Truncation issue with GZIPInputStream when reading bgzip-compressed streams
jkmatila opened this issue · 2 comments
Description of the issue
When reading bgzip-compressed data from a stream (e.g. over the network or from a pipe), htsjdk can stop early and not read the stream all the way to the end, processing partial data. This is due to using java.util.zip.GZIPInputStream
which has a known bug JDK-7036144 affecting reading concatenated gzip streams when the complete size of the stream is not known beforehand.

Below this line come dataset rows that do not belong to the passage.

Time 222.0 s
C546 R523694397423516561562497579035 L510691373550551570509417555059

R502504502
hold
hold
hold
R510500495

The problem has been discussed earlier in the comment thread to broadinstitute/gatk issue #4224, but it seems that a part of the recommended fix, replacing the use of the buggy GZIPInputStream
class, was not adopted. There also is a comment in SamInputResource.java which references this problem and the aforementioned JDK bug.

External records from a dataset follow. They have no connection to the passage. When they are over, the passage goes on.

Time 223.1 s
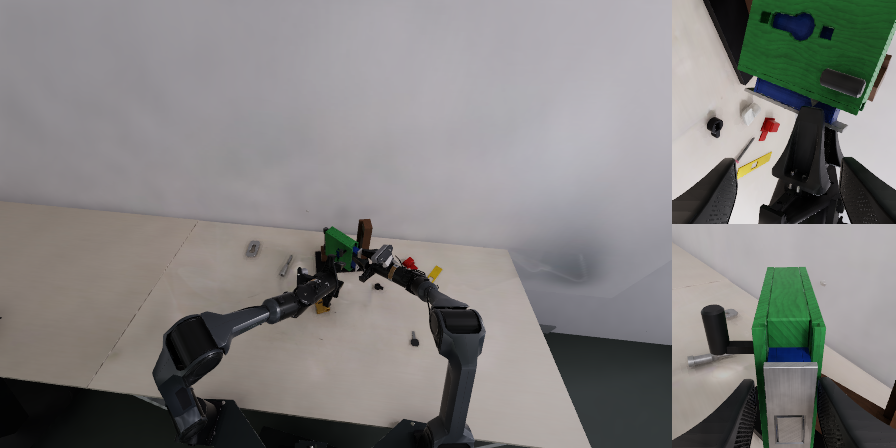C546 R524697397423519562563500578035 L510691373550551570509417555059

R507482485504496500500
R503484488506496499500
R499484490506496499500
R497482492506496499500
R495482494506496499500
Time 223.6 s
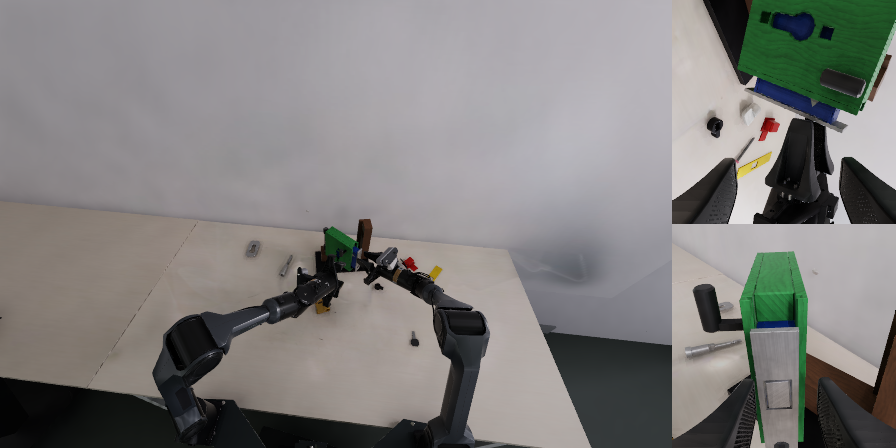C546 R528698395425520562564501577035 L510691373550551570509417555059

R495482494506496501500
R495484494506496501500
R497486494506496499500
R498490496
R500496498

For example, GzipCompressorInputStream
from Apache Commons Compress would be an alternative which does not suffer from this problem, as noted in its Javadoc.
Your environment
- version of htsjdk: 4.0.2
- version of Java: OpenJDK 17.0.8.1 (Eclipse Temurin-17.0.8.1+1), OpenJDK 21 (Eclipse Temurin-21+35)
- which OS: Linux x86_64 (Ubuntu 22.04.3)
Steps to reproduce
Here is an example program which demonstrates one instance of the problem, VCFIteratorBuilder
using the problematic GZIPInputStream
class when reading a bgzipped VCF stream, and only part of the stream gets read. (Note: The code attempts to read a 200 MB file from the Web, although it in practice due to the bug it does not get very far.)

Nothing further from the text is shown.